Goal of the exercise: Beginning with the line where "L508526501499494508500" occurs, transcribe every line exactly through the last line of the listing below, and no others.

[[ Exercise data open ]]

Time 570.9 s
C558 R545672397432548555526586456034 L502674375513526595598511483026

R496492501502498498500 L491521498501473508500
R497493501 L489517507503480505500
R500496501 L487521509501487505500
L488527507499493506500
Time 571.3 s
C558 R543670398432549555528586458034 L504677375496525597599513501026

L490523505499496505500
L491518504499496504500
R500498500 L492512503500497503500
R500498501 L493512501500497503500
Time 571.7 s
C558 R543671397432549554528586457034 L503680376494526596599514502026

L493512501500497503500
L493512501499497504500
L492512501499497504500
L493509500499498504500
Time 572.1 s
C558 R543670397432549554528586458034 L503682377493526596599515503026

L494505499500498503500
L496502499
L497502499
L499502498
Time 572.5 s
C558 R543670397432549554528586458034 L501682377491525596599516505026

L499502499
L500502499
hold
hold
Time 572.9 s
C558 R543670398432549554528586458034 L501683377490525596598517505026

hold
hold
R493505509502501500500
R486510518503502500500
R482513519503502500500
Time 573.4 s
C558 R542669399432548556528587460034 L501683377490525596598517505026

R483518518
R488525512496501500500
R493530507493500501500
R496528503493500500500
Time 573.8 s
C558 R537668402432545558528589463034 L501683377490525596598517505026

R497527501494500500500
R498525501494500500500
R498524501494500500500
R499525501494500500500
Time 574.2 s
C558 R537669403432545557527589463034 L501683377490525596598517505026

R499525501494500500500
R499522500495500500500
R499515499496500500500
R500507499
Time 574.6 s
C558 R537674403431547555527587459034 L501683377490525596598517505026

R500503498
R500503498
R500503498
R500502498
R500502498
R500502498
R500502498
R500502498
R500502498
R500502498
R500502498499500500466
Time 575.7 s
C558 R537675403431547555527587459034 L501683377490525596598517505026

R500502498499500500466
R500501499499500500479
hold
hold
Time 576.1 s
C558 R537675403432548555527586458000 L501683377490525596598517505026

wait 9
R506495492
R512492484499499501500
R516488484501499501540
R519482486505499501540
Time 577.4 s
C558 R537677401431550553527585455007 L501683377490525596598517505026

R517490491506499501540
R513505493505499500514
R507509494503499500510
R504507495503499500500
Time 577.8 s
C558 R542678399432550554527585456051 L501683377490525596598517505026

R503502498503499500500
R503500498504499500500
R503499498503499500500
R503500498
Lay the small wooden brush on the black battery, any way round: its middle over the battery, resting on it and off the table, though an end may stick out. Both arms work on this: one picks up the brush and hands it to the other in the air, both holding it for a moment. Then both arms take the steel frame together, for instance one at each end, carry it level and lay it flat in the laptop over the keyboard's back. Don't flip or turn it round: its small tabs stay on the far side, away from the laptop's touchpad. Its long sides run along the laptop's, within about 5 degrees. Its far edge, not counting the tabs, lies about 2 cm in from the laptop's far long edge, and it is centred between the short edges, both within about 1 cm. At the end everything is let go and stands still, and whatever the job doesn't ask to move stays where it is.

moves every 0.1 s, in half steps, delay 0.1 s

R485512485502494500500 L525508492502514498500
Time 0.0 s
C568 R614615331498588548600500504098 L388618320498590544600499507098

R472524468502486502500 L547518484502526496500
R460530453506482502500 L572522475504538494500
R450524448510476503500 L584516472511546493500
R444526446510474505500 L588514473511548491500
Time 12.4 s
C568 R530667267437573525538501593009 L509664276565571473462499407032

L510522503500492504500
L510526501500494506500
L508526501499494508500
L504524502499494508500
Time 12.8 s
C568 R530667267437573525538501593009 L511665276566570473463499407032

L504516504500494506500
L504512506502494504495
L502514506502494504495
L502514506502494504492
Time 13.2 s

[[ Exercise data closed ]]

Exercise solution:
L508526501499494508500
L504524502499494508500
Time 12.8 s
C568 R530667267437573525538501593009 L511665276566570473463499407032

L504516504500494506500
L504512506502494504495
L502514506502494504495
L502514506502494504492
Time 13.2 s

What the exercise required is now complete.